Wuthering Heights by Emily Brontë was, for me, the most beautiful representation of zigeuner culture for a long time. White people seized the tarot, our stories, our aesthetics, to create the gothic movement — whiter than white. Today, in horror, we are fetishized or erased,and I can’t stand it. Carmilla wasn’t white, Heathcliff was zigeuner, vampires are regularly racialized, as are zombies. I get a bit lost because I work on this, to the great displeasure of some. I reclaim the gothic and horror movements in all their forms, out of exhaustion with whiteness.

As for the alien — I’m working on the evolution of representations (zombies are a perfect example — you find them everywhere) to connect them to science-fiction horror — perhaps thanks to Doctor Who and its mutant space vampires. Doctor Who was long my best representation of non-white and queer characters in “horrific” contexts.


In the popular view of practitioners such as Aleister Crowley, and other especially English occultists working with the Tarot, there is an aesthetical connection to horror imagery, and a practical connection to sex magic. As someone who deploys horror imagery in service of cartomancy as well as to address the erotic, and additionally sex work, How does your practice handle these types of connotations (from Crowley et al.) from a queer Gitane perspective?

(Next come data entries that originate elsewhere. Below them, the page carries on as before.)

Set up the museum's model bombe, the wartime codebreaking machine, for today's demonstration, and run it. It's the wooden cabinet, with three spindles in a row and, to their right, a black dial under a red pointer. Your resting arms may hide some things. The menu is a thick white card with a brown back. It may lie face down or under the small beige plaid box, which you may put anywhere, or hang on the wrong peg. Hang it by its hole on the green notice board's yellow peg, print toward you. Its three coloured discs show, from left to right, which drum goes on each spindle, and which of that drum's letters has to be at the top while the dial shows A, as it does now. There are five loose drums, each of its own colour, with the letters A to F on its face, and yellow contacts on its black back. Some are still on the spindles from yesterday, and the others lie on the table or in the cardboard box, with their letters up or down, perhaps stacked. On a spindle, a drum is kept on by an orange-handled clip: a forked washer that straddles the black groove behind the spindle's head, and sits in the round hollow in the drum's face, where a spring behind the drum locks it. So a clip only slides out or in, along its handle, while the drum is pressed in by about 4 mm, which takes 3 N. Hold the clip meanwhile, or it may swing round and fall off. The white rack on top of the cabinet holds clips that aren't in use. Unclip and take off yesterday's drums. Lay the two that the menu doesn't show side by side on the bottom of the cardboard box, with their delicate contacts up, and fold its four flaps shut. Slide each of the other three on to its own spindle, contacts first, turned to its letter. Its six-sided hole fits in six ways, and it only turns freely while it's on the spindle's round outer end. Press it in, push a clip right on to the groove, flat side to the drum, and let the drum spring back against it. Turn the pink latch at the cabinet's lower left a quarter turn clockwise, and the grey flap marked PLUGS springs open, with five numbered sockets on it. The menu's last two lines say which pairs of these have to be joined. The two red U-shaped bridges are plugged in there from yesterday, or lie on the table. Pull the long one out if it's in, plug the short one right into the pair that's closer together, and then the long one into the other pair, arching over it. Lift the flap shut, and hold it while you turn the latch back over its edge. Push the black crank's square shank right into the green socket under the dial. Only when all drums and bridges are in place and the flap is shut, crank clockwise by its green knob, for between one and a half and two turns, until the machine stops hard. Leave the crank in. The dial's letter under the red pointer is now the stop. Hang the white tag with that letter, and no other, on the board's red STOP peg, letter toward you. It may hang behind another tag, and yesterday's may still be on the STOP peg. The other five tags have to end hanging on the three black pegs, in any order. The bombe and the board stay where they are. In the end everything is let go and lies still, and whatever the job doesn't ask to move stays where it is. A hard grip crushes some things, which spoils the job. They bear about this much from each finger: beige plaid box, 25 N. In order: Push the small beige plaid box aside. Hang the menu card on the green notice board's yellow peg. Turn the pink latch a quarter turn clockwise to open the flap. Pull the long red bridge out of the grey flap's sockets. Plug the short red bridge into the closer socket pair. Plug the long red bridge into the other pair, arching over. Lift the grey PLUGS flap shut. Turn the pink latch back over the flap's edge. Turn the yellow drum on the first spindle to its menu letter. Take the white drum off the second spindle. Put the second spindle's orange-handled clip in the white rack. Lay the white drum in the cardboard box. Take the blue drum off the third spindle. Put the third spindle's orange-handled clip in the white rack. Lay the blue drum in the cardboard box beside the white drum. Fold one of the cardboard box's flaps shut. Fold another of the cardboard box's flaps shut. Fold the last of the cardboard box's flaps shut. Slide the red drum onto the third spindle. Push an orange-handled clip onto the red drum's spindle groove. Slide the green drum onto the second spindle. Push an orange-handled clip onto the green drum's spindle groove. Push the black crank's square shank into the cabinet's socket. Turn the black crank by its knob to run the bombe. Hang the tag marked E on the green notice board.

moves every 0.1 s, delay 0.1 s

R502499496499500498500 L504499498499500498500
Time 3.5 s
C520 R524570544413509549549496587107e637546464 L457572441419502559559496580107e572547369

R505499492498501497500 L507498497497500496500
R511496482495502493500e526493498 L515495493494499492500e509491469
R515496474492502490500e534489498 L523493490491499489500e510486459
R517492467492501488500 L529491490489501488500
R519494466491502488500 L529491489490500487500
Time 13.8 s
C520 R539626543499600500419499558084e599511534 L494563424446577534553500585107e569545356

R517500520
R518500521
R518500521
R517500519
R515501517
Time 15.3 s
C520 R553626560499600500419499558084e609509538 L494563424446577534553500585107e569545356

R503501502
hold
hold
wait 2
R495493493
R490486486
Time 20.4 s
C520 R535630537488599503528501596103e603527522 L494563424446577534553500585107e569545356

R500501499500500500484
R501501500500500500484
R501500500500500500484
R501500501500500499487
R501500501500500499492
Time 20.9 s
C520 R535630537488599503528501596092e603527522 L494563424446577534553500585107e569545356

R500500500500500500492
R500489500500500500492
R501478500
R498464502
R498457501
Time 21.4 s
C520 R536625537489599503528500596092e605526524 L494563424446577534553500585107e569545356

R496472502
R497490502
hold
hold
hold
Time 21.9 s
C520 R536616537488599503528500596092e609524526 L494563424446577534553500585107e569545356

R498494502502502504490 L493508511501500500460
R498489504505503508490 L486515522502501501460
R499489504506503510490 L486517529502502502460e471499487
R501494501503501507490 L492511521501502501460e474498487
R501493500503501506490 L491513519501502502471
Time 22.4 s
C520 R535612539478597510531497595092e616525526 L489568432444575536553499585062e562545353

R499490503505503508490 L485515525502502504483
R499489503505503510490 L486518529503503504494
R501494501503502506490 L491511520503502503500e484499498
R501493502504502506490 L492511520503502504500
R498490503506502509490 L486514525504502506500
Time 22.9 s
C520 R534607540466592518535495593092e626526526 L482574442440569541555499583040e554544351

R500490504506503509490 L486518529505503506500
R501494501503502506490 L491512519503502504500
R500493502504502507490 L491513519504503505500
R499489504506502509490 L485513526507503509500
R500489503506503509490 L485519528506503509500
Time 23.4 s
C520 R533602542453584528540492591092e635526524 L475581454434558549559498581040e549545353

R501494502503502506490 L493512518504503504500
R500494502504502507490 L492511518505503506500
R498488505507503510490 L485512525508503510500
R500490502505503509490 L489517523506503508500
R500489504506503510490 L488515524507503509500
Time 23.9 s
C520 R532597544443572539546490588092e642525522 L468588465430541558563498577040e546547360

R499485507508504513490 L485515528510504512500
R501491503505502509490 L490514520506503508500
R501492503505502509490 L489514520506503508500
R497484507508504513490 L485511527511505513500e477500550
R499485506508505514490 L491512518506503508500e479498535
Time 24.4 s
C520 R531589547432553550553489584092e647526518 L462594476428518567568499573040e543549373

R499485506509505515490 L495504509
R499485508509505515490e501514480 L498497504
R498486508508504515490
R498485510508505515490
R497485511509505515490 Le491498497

I didn’t take them into account in the first phase of my deconstruction of the cards — but I studied dozens of tarot decks to understand their visions and mine. Crowley’s deck, in particular, is a wonderful work where each card was studied and worked on. It’s a sadness I can’t speak to him face to face and understand the challenges he faced. Unfortunately, very few people know his work. But I think tarot has a link with horror and eroticism. The most asked questions are always about love and sex, or about situations that scare the querent. The cards have imposing names, or hard symbols, (the Ten of Swords represents a person pierced from all sides, Death, The Hanged Man, The Tower on fire).

I’ve also noticed in the past two years a lot of horror productions — series and films — have been using tarot. I haven’t had the courage to watch them, because I don’t want tarot to be seen as a curse or as a symbol of horror. It’s only a tool for divination and self-understanding, like so many others.



What about the present day? It is often stated that we are living in the sci-fi dystopia envisioned by 20th century writers. What do we do, and what is the role of the cards in our contemporary context?

I disagree, I think we’d want to live in a sci-fi dystopia, because then we’d have the cards (lol) to get out of it.

I’m a huge fan of 1960s–80s sci-fi — Asimov is next to my bed, the Robot Cycle books piled high, threatening to collapse. I’ve read Foundation, Brave New World, Fahrenheit 451 — and more recently Silo, by Hugh Howey, which I strongly recommend you read.

But as a queer Gitane, I only see the rise of fascism, a step backward, maybe a new Cold War. I’d rather see it as a sci-fi dystopia — then I’d know what to do.

What we must do is act beyond protesting. The police recently beat me up — I thought I was going to die. I was sleeping in my own home. They filed a complaint against me for assault over a spit — while I’m the one who ended up traumatized in bed.



The Palace of Justice is unused, there’s a monument to Leopold II: It’s a shame. For me, we must tear down the Palace of Justice, reclaim the 300 million Euro budget spent on scaffolding, pay reparations to Congo, reinvest the rest in social aid, and reform prisons to eventually abolish them.

Protests are no longer enough — we just shout, surrounded by cops on government-approved routes. We must remove politicians from Pride — their budget must go to shelters for marginalized youth. We must support the TSFB (Trans Solidarity Fund). Organizations must stop getting lost in endless discussions and act — even if it’s not perfect. I’ve already ended up homeless, but a couch in a squat is better than a bench outside.

In Brussels, dozens of buildings are abandoned. Give them to me, I’ll renovate them and turn them into shelters.

The role of the cards? Take the time to receive your flaws — to become better.

“Gitane” — a self-identified term used by the artist to name their Romani heritage.